O estudo defende, por exemplo, mecanismos de controle para que, no seu retorno ao Brasil, os profissionais apliquem as competências adquiridas no exterior e mantenham em funcionamento suas redes de colaboração internacional. Sem uma adequada política de regresso e fixação de pesquisadores, corre-se o risco de que os profissionais não retornem ao país e, assim, o desenvolvimento da ciência nacional – principal objetivo da política de mobilidade internacional – pode não ser plenamente alcançado. “É essencial que as políticas de mobilidade estejam integradas às prioridades nacionais de ciência, tecnologia e inovação, valorizando a permanência de cérebros em território nacional (e não somente a circulação)”, diz Schleicher. “Para isso, é ainda mais importante expandir o espaço para os jovens pesquisadores que regressam do exterior com formação de alto nível e reduzir as barreiras corporativas que impedem o melhor desenvolvimento de seus potenciais”, pontua.
O artigo recomenda também ações voltadas aos discentes, como programas “que ajudem a maximizar a experiência dos estudantes, integrem os conhecimentos adquiridos no exterior à realidade do país e ofereçam orientação cultural e acadêmica aos que ainda irão se beneficiar da mobilidade fora do país”. Já no caso de estudantes internacionais alocados em universidades brasileiras, “destaca-se a necessidade de apoio contínuo, criando estruturas e programas sociais e acadêmicos para facilitar sua integração”. O artigo em inglês Brazilian Student and Professor Mobility, liderado pela professora Concepta McManus e demais colegas, pode ser acessado aqui.
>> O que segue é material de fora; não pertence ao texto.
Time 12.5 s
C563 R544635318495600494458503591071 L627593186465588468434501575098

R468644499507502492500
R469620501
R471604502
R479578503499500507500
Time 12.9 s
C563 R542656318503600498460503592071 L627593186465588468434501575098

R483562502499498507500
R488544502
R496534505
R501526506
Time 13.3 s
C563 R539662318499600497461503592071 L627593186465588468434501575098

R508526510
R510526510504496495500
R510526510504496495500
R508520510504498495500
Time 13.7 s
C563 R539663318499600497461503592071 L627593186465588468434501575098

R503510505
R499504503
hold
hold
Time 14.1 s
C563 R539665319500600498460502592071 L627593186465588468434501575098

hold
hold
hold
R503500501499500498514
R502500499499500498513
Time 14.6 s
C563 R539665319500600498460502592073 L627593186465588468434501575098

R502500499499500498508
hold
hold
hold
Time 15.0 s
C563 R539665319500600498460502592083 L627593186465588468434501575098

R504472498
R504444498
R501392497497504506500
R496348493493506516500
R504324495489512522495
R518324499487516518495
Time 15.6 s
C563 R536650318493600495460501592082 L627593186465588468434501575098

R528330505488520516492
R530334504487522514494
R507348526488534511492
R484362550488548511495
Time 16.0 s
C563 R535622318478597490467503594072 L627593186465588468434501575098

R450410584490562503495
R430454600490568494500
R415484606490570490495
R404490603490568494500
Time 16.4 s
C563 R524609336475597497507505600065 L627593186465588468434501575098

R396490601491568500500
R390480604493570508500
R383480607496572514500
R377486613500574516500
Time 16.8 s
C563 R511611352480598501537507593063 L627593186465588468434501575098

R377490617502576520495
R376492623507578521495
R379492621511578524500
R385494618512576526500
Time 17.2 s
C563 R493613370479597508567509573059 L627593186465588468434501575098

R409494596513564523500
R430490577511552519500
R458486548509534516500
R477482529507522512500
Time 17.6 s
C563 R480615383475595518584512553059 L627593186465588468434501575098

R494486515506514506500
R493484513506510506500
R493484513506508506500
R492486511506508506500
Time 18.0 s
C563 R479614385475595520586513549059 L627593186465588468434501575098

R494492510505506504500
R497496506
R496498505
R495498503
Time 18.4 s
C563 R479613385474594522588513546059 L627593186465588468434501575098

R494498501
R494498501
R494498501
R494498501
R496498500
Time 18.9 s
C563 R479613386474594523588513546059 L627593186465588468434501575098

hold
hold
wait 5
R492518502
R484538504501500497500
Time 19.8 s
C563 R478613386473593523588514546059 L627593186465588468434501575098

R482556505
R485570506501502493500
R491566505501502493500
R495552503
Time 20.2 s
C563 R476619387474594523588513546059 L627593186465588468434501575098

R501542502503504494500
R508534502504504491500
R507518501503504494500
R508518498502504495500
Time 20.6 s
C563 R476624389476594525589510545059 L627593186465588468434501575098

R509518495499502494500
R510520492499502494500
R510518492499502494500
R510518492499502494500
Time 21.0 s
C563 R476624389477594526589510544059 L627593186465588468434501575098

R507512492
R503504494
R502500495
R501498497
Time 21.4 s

Como desdobramentos da pesquisa no Ipea, a mesma equipe assinou outros dois artigos recentes nos Anais da Academia Brasileira de Ciências. Em The South-South Dimension in International Research Collaboration (2024), os autores abordam publicações colaborativas entre grupos de países do Sul Global, e trazem dados que podem orientar parcerias científicas Sul-Sul, considerando sinergias já existentes e a maximização dos resultados. Já em Brazilian South-South Scientific Collaboration and The Sustainable Development Goals (2023), o foco é a colaboração internacional brasileira em artigos científicos sobre os Objetivos de Desenvolvimento Sustentável (ODS), evidenciando a predominância do ODS 3, que trata de saúde e bem-estar, nessa parceria do Brasil com grupos de países do Sul Global. Os ODS 2, 5, 13, 14 e 15 também se destacam.